As it was, however, the British supply organisation had to
administer some seventy plants, which were really in private hands,
and found its chief difficulties quite apart from the external
perplexities of the problem. They arose in its relationships
with other Government departments.

Allied Success Against Odds.--Taking a broad view of the case,
although nobody who knew the facts could regard our poison gas
production with anything but dismay, except in a few cases,
yet the main feeling was one of amazement that we succeeded
as well as we did with these entirely new substances.
The whole story of chemical warfare supply amongst the Allies is
one of devoted effort by all concerned, against overwhelming odds,
and although the level of results was poor compared with Germany,
yet we find here and there brilliant examples of Allied
adaptability and tenacity amongst which the French development
of mustard gas stands pre-eminent.

What we have already said about supply organisation may be summed up
in one sentence. The Germans were already organised to produce.
We had to create Government departments to administer a large
number of plants in private hands, and they had to cope not only
with the external difficulties of the situation but with the almost
overwhelming difficulties of internal organisation.

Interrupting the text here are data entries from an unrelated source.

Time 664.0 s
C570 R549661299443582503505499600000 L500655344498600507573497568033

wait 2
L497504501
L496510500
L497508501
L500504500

The checquered
career of the British supply department provides a good example.
The French and Americans suffered less than ourselves from
these troubles, the latter having the benefit of the combined
experience of the other Allies.

Allied Lack of Vision in Production.--A survey of the earliest supply
organisation of this country reveals another difficulty which later events
have obscured. Few people realised the developments which chemical warfare
would produce. The early production of chemicals for gas warfare was
grouped under some such designation as trench warfare stores, and graded
in order of importance, from the point of view of supply organisation
with catapults and spring guns, flame projectors and body shields!
It is no unfair criticism to state that hard facts rather than vision forced
the importance of chemical warfare upon those responsible for munition
production in the early stages of the war. Chemical warfare production
remained under the Trench Warfare Supply Department for many months,
where it was one of ten Trench Warfare sections. The vicissitudes of trench
warfare supply are too numerous and complicated to be dealt with here,
but chemical warfare supply has suffered accordingly.

British Lag in Organisation.--Examining Allied organisations,
we find that the French and Americans approached this ideal
solution more rapidly than ourselves, and we can trace in our
own development a number of unsuccessful attempts to reach this
centralised control, although the last configuration, under the direction
of Major-General H. F. Thuillier, was the nearest approach.
French organisation for supply provides another example of their
national characteristic of logical thinking and love of symmetry.
As early as September, 1915, the French centralised their research
organisation, the Inspection des Etudes et Experience Chimiques,
and their supply organisation, the Direction du Materiel Chimique
de Guerre, in their Service Chimique de Guerre under General Ozil.

French and American Characteristics.--Their early concentration on
gas shell shows that this symmetrical organisation was due not only
to the above characteristic but also to vision in war development.
American supply organisation again provides evidence of the
national characteristic. They had no I.G. but they had plenty of money
and material, and the total of Allied experience in production.
They therefore proceeded at once to build an enormous producing
centre known as Edgewood Arsenal. We refer to this later.
The tremendous potentialities of this Arsenal will readily he seen,
although they did not become effective during the war.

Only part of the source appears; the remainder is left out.